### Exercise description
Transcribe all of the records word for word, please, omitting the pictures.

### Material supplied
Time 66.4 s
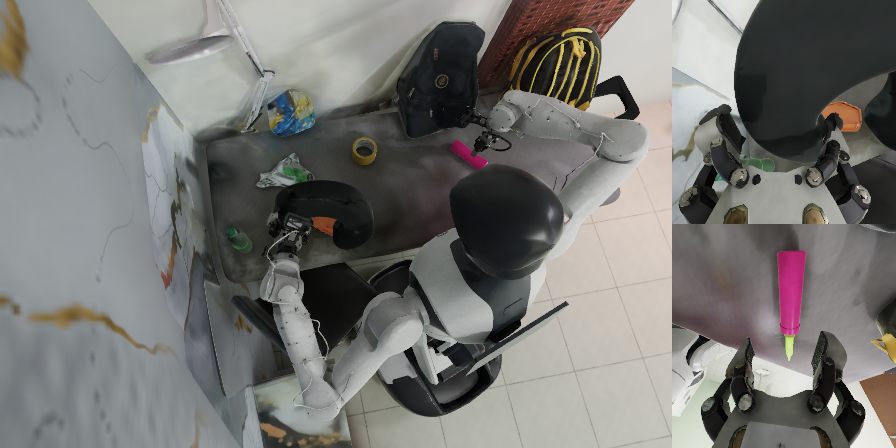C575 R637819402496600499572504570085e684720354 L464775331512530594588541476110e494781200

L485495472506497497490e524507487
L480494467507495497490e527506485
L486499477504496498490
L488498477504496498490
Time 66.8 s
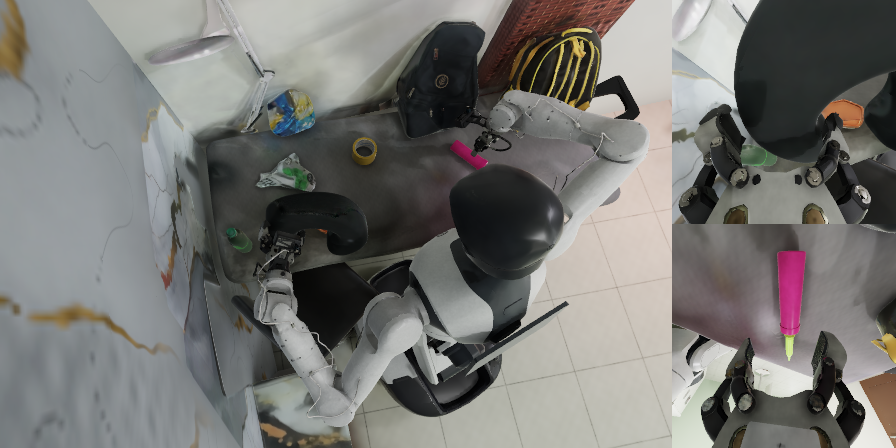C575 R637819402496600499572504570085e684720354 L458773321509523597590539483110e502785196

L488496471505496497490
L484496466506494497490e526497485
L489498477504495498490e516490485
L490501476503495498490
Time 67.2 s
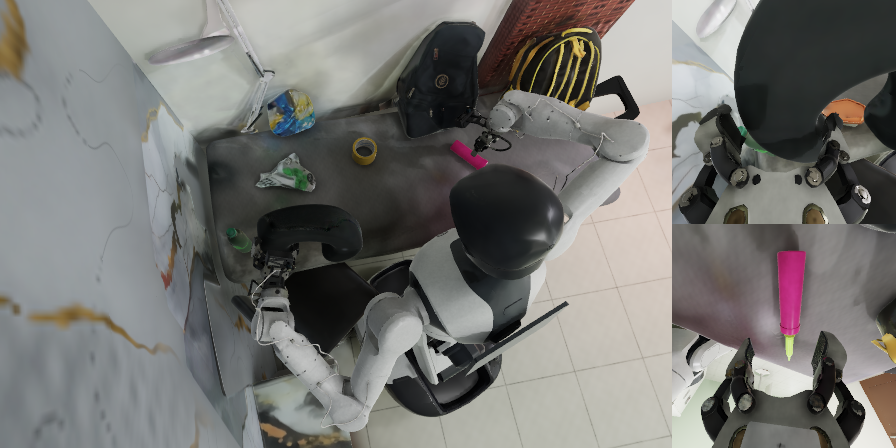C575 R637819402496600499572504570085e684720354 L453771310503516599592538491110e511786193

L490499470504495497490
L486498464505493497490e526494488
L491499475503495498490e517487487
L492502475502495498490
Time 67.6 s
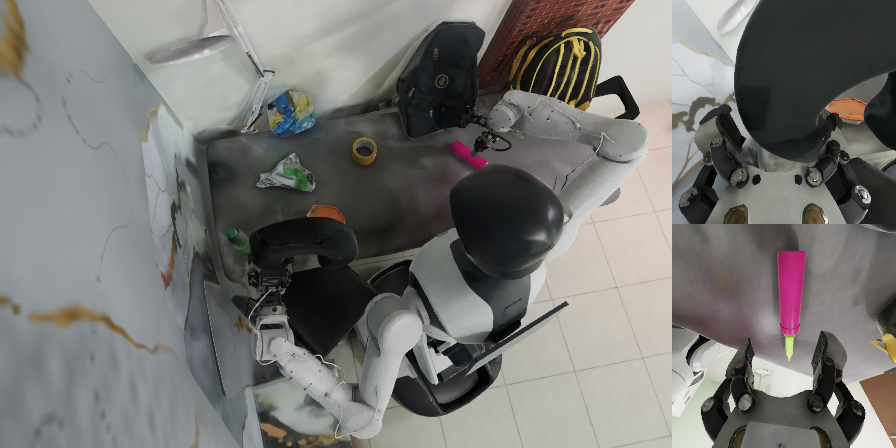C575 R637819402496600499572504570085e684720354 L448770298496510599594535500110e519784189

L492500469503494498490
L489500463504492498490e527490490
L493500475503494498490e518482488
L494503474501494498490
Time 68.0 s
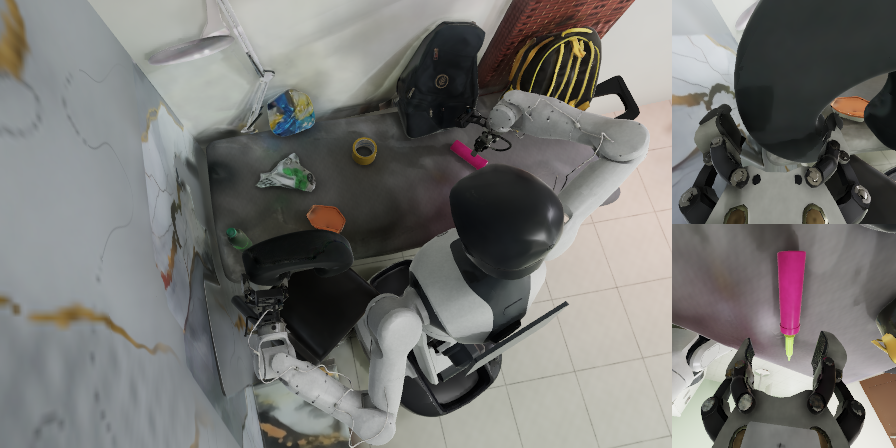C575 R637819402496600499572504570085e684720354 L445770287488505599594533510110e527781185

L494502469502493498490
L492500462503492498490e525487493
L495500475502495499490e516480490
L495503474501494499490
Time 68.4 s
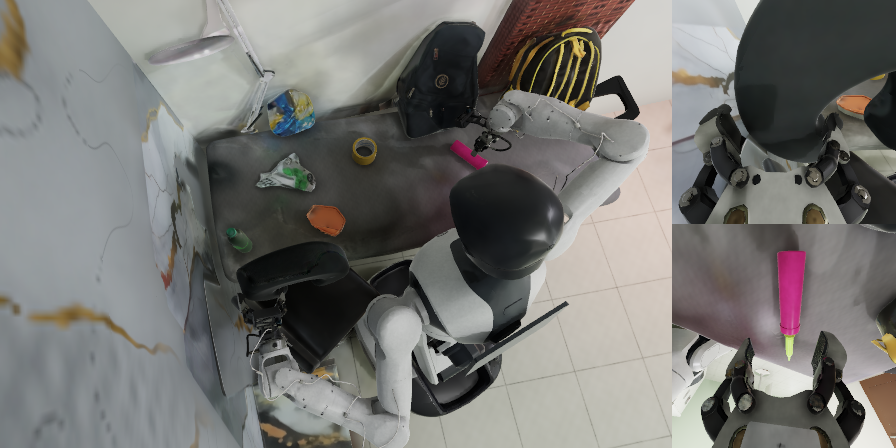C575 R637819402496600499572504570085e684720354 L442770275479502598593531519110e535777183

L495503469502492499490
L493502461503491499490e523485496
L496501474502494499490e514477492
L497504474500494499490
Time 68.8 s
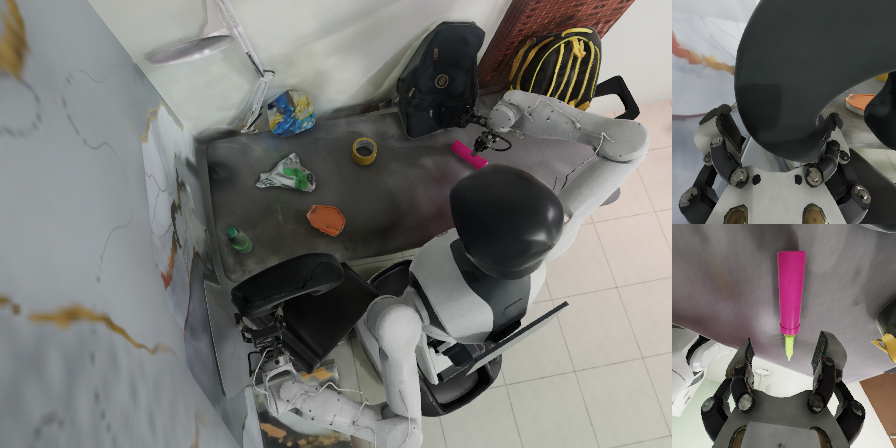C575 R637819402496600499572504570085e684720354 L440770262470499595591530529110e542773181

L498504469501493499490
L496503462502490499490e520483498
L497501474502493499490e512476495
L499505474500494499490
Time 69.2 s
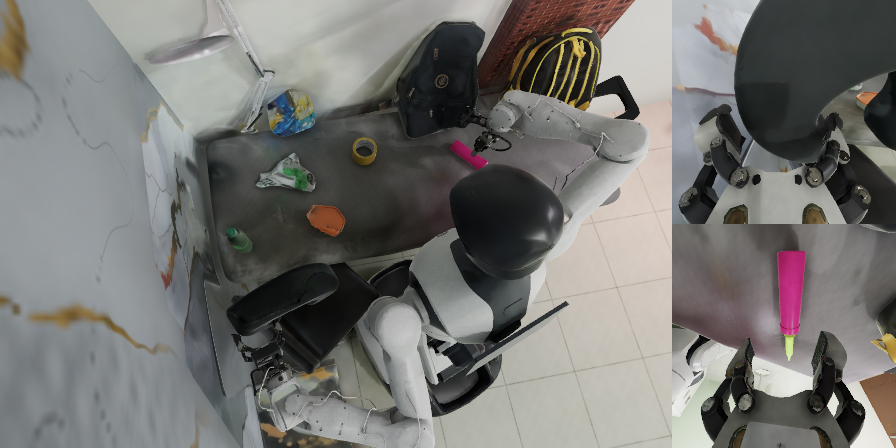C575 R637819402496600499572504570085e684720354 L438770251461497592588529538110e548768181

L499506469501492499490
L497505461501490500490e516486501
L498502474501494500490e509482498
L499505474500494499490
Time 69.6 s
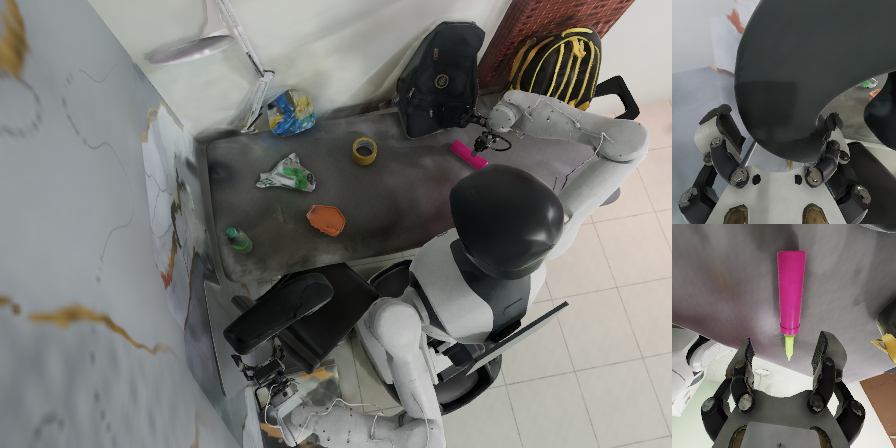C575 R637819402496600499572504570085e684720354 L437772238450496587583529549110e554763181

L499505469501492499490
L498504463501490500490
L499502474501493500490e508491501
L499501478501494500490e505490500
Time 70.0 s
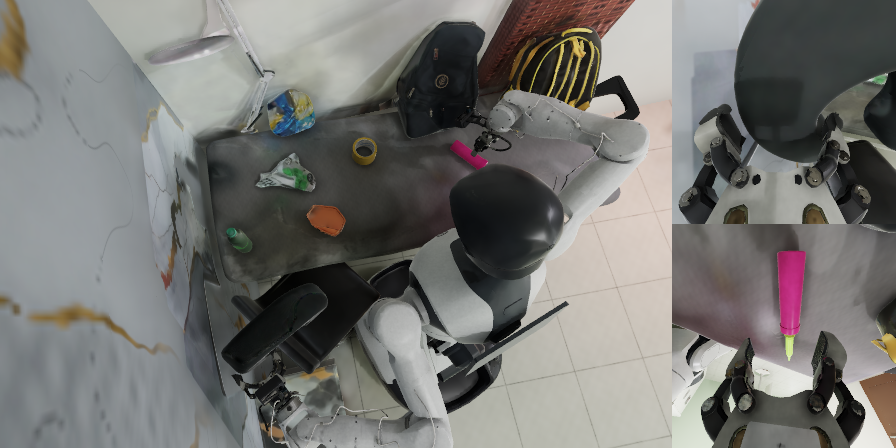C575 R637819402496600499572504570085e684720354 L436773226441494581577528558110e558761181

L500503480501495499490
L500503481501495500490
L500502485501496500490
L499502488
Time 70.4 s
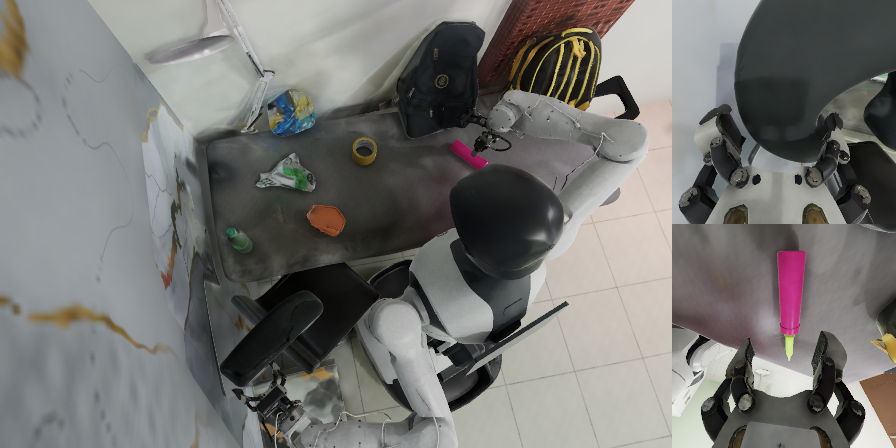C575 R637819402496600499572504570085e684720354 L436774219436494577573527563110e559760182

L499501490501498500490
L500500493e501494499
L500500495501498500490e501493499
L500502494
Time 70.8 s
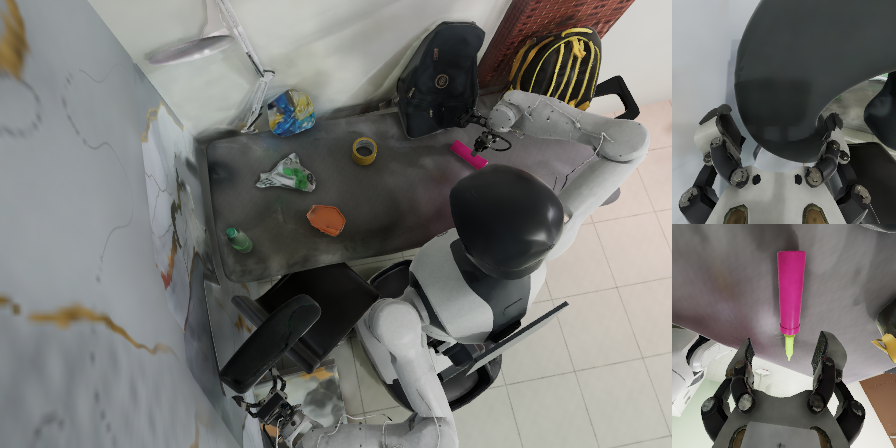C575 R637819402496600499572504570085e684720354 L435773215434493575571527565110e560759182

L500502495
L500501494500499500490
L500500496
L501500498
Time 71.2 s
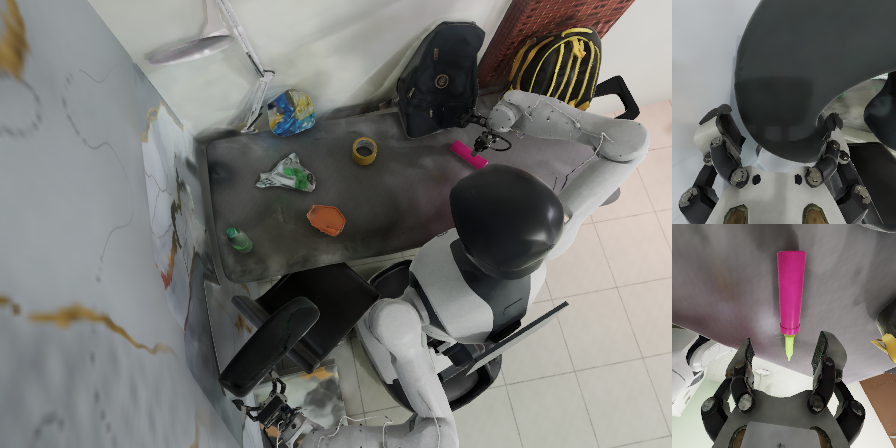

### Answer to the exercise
Time 66.4 s
C575 R637819402496600499572504570085e684720354 L464775331512530594588541476110e494781200

L485495472506497497490e524507487
L480494467507495497490e527506485
L486499477504496498490
L488498477504496498490
Time 66.8 s
C575 R637819402496600499572504570085e684720354 L458773321509523597590539483110e502785196

L488496471505496497490
L484496466506494497490e526497485
L489498477504495498490e516490485
L490501476503495498490
Time 67.2 s
C575 R637819402496600499572504570085e684720354 L453771310503516599592538491110e511786193

L490499470504495497490
L486498464505493497490e526494488
L491499475503495498490e517487487
L492502475502495498490
Time 67.6 s
C575 R637819402496600499572504570085e684720354 L448770298496510599594535500110e519784189

L492500469503494498490
L489500463504492498490e527490490
L493500475503494498490e518482488
L494503474501494498490
Time 68.0 s
C575 R637819402496600499572504570085e684720354 L445770287488505599594533510110e527781185

L494502469502493498490
L492500462503492498490e525487493
L495500475502495499490e516480490
L495503474501494499490
Time 68.4 s
C575 R637819402496600499572504570085e684720354 L442770275479502598593531519110e535777183

L495503469502492499490
L493502461503491499490e523485496
L496501474502494499490e514477492
L497504474500494499490
Time 68.8 s
C575 R637819402496600499572504570085e684720354 L440770262470499595591530529110e542773181

L498504469501493499490
L496503462502490499490e520483498
L497501474502493499490e512476495
L499505474500494499490
Time 69.2 s
C575 R637819402496600499572504570085e684720354 L438770251461497592588529538110e548768181

L499506469501492499490
L497505461501490500490e516486501
L498502474501494500490e509482498
L499505474500494499490
Time 69.6 s
C575 R637819402496600499572504570085e684720354 L437772238450496587583529549110e554763181

L499505469501492499490
L498504463501490500490
L499502474501493500490e508491501
L499501478501494500490e505490500
Time 70.0 s
C575 R637819402496600499572504570085e684720354 L436773226441494581577528558110e558761181

L500503480501495499490
L500503481501495500490
L500502485501496500490
L499502488
Time 70.4 s
C575 R637819402496600499572504570085e684720354 L436774219436494577573527563110e559760182

L499501490501498500490
L500500493e501494499
L500500495501498500490e501493499
L500502494
Time 70.8 s
C575 R637819402496600499572504570085e684720354 L435773215434493575571527565110e560759182

L500502495
L500501494500499500490
L500500496
L501500498
Time 71.2 s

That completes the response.